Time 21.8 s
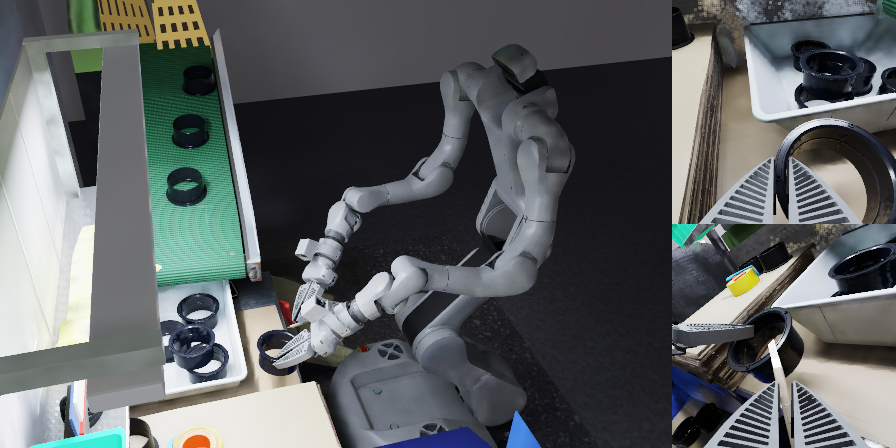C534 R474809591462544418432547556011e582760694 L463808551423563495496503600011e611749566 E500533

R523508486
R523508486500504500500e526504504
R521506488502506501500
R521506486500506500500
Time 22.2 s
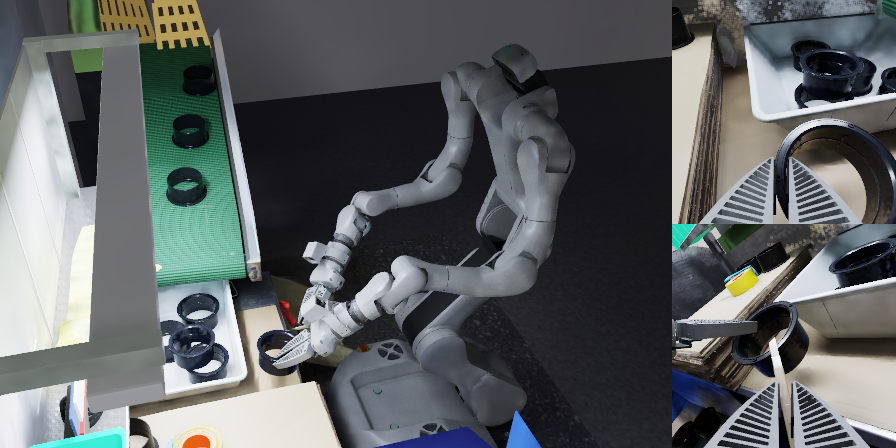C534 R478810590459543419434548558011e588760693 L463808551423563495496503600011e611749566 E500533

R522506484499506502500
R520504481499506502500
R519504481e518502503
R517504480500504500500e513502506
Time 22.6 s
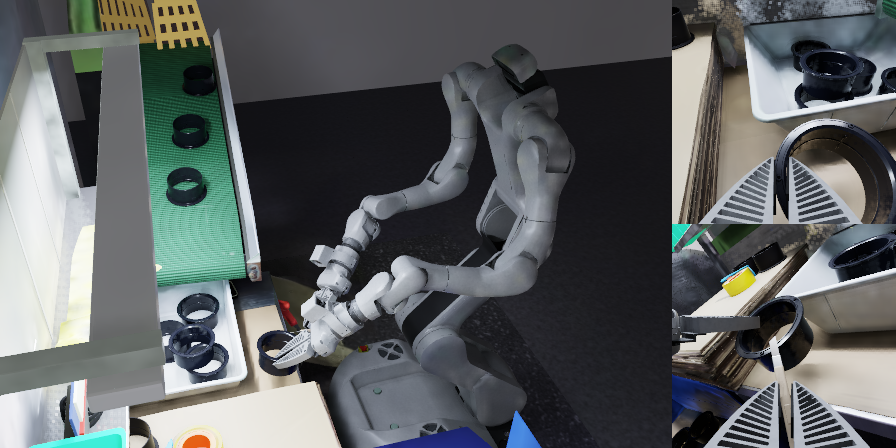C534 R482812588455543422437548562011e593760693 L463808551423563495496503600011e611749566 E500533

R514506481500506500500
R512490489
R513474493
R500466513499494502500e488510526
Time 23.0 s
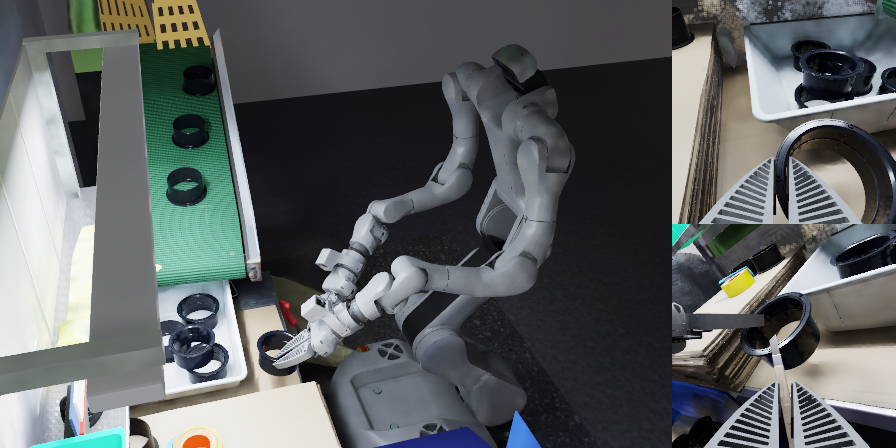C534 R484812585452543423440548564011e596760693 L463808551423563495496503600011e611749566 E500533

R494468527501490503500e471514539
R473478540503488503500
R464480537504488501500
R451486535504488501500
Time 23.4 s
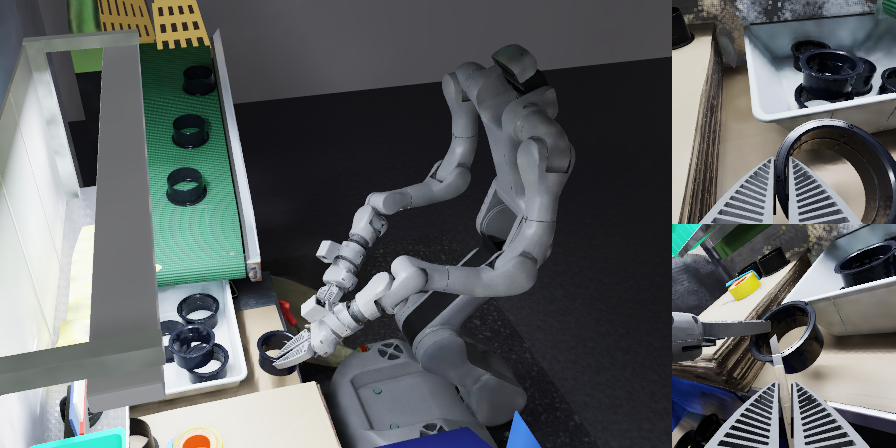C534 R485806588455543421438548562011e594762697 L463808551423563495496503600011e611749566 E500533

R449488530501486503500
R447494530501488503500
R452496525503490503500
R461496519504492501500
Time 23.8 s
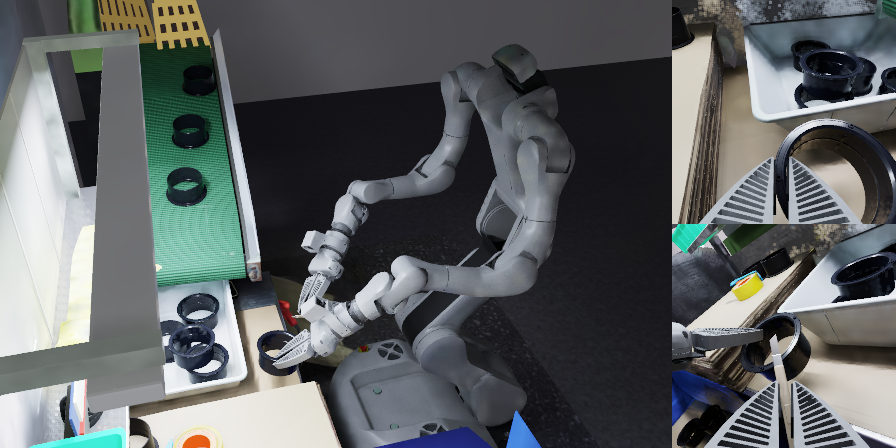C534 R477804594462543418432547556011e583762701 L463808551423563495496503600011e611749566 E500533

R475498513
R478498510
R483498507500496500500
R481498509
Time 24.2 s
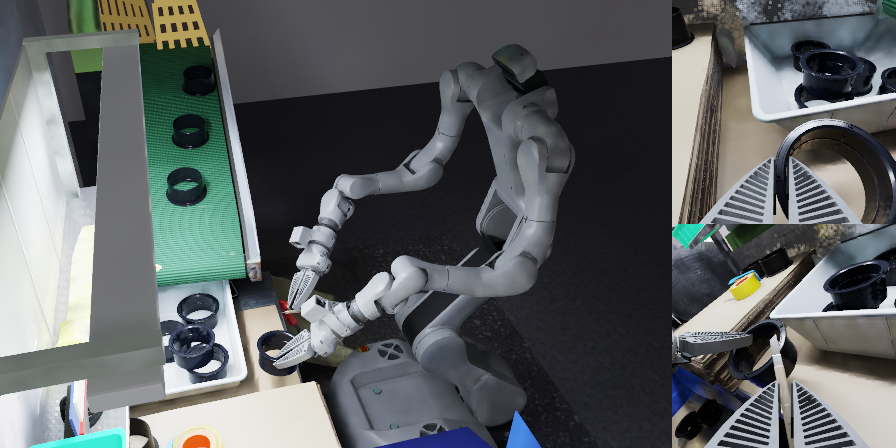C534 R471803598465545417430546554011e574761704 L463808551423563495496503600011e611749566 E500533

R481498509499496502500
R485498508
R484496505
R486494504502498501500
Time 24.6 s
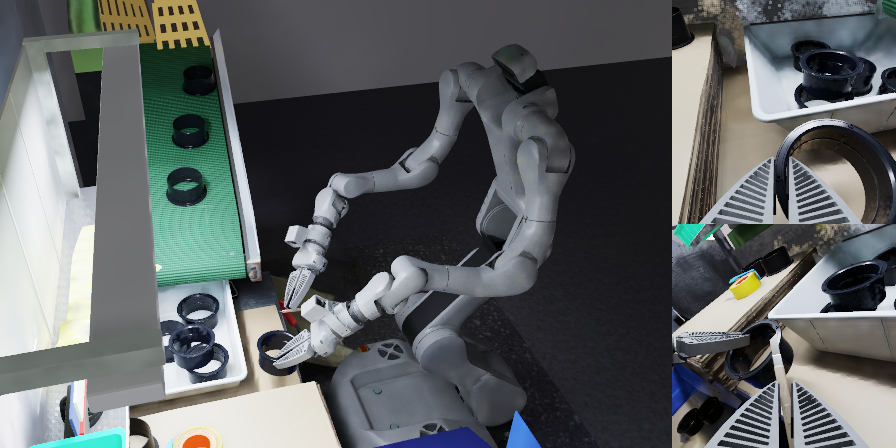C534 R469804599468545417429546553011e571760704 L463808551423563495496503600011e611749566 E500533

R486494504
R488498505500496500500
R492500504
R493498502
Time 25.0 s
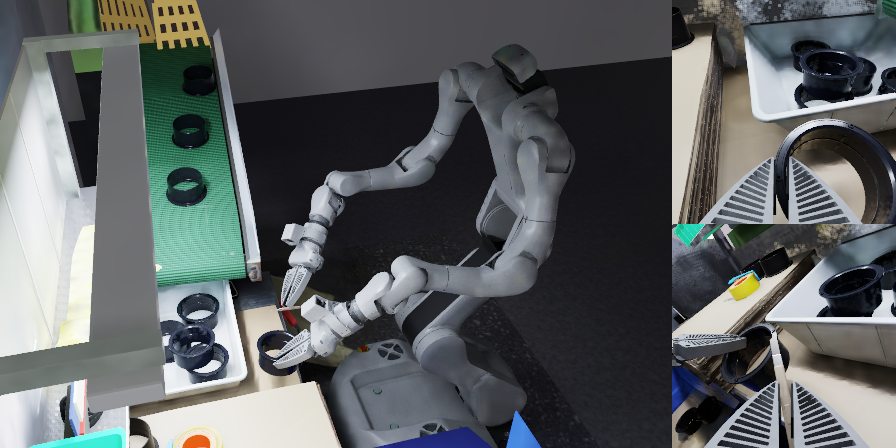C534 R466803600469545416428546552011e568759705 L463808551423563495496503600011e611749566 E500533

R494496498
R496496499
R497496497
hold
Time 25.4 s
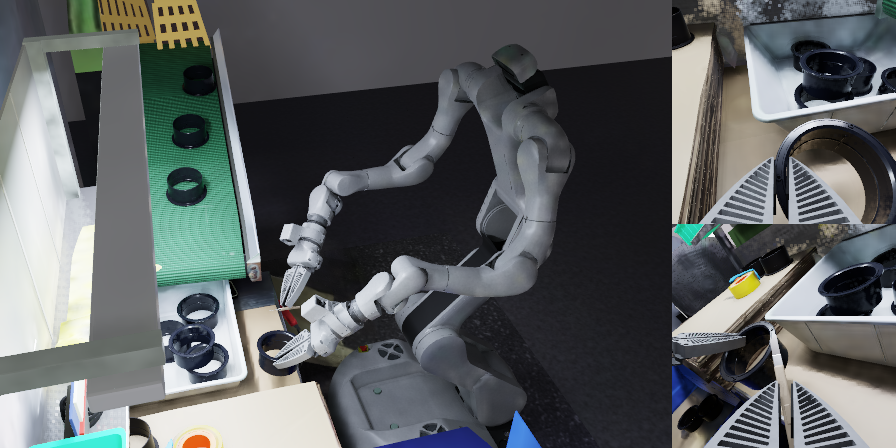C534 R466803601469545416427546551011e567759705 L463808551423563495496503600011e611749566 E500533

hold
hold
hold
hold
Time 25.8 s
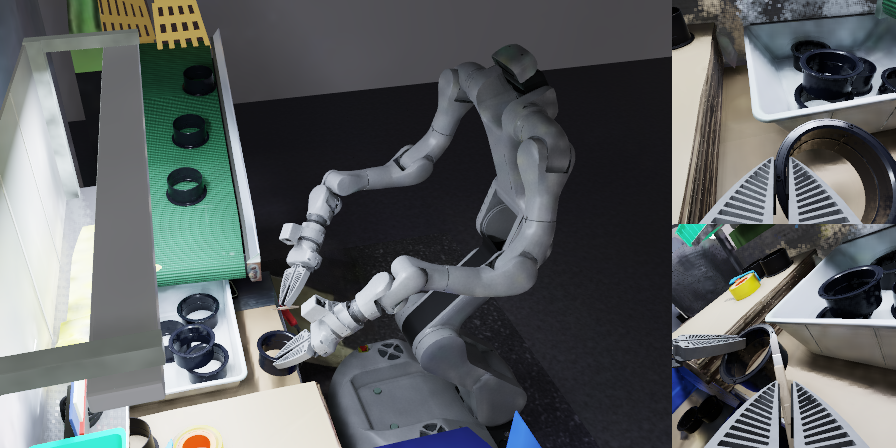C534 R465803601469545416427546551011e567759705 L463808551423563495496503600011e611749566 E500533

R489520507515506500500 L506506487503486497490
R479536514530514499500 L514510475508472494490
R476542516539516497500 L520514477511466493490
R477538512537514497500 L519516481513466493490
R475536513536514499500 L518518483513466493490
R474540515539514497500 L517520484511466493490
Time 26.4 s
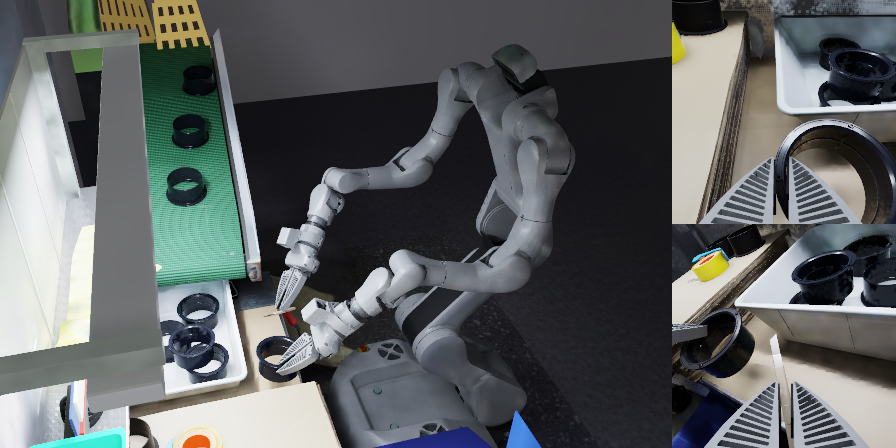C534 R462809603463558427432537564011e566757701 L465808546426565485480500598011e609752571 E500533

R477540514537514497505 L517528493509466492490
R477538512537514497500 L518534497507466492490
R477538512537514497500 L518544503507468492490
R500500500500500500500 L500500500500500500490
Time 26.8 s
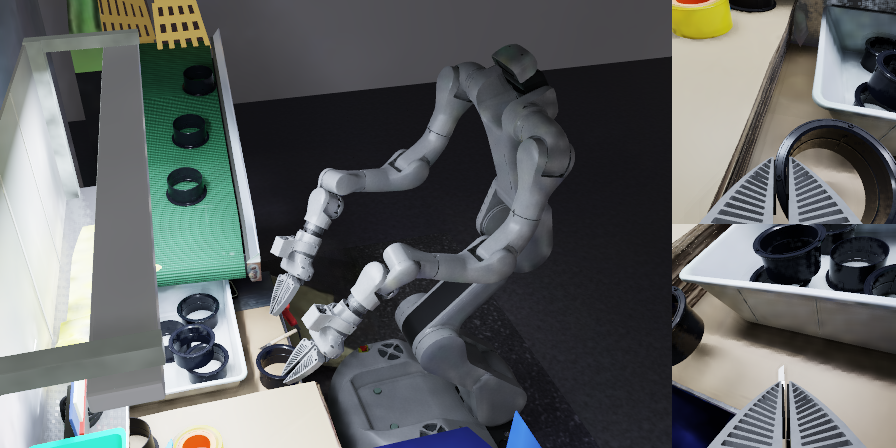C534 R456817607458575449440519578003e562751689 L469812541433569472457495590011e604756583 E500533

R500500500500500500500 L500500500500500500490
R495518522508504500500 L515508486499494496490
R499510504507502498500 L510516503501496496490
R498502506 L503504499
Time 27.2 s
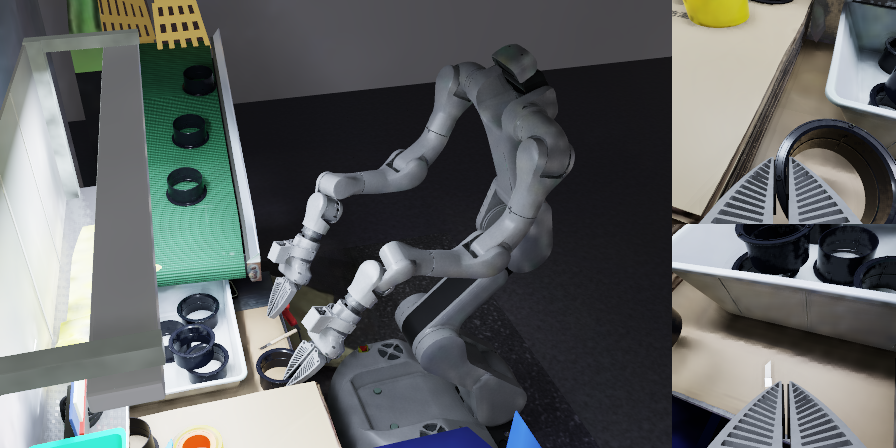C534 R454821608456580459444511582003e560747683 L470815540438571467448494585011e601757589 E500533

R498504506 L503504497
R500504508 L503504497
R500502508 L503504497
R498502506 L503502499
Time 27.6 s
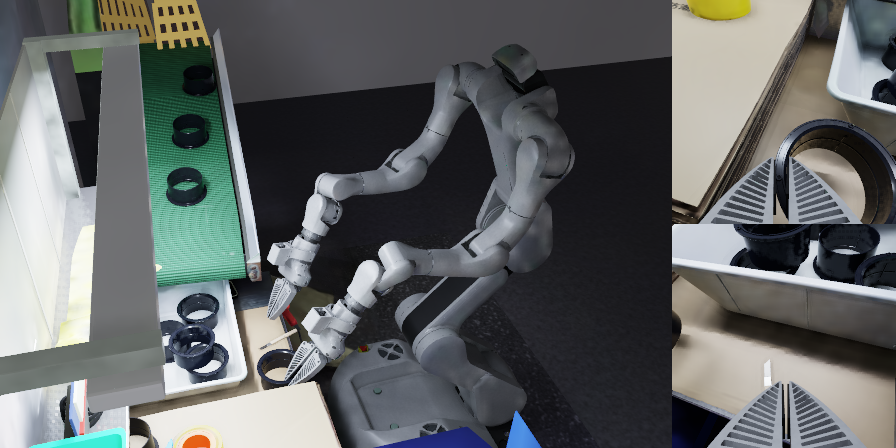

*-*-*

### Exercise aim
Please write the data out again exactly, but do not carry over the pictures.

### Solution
Time 21.8 s
C534 R474809591462544418432547556011e582760694 L463808551423563495496503600011e611749566 E500533

R523508486
R523508486500504500500e526504504
R521506488502506501500
R521506486500506500500
Time 22.2 s
C534 R478810590459543419434548558011e588760693 L463808551423563495496503600011e611749566 E500533

R522506484499506502500
R520504481499506502500
R519504481e518502503
R517504480500504500500e513502506
Time 22.6 s
C534 R482812588455543422437548562011e593760693 L463808551423563495496503600011e611749566 E500533

R514506481500506500500
R512490489
R513474493
R500466513499494502500e488510526
Time 23.0 s
C534 R484812585452543423440548564011e596760693 L463808551423563495496503600011e611749566 E500533

R494468527501490503500e471514539
R473478540503488503500
R464480537504488501500
R451486535504488501500
Time 23.4 s
C534 R485806588455543421438548562011e594762697 L463808551423563495496503600011e611749566 E500533

R449488530501486503500
R447494530501488503500
R452496525503490503500
R461496519504492501500
Time 23.8 s
C534 R477804594462543418432547556011e583762701 L463808551423563495496503600011e611749566 E500533

R475498513
R478498510
R483498507500496500500
R481498509
Time 24.2 s
C534 R471803598465545417430546554011e574761704 L463808551423563495496503600011e611749566 E500533

R481498509499496502500
R485498508
R484496505
R486494504502498501500
Time 24.6 s
C534 R469804599468545417429546553011e571760704 L463808551423563495496503600011e611749566 E500533

R486494504
R488498505500496500500
R492500504
R493498502
Time 25.0 s
C534 R466803600469545416428546552011e568759705 L463808551423563495496503600011e611749566 E500533

R494496498
R496496499
R497496497
hold
Time 25.4 s
C534 R466803601469545416427546551011e567759705 L463808551423563495496503600011e611749566 E500533

hold
hold
hold
hold
Time 25.8 s
C534 R465803601469545416427546551011e567759705 L463808551423563495496503600011e611749566 E500533

R489520507515506500500 L506506487503486497490
R479536514530514499500 L514510475508472494490
R476542516539516497500 L520514477511466493490
R477538512537514497500 L519516481513466493490
R475536513536514499500 L518518483513466493490
R474540515539514497500 L517520484511466493490
Time 26.4 s
C534 R462809603463558427432537564011e566757701 L465808546426565485480500598011e609752571 E500533

R477540514537514497505 L517528493509466492490
R477538512537514497500 L518534497507466492490
R477538512537514497500 L518544503507468492490
R500500500500500500500 L500500500500500500490
Time 26.8 s
C534 R456817607458575449440519578003e562751689 L469812541433569472457495590011e604756583 E500533

R500500500500500500500 L500500500500500500490
R495518522508504500500 L515508486499494496490
R499510504507502498500 L510516503501496496490
R498502506 L503504499
Time 27.2 s
C534 R454821608456580459444511582003e560747683 L470815540438571467448494585011e601757589 E500533

R498504506 L503504497
R500504508 L503504497
R500502508 L503504497
R498502506 L503502499
Time 27.6 s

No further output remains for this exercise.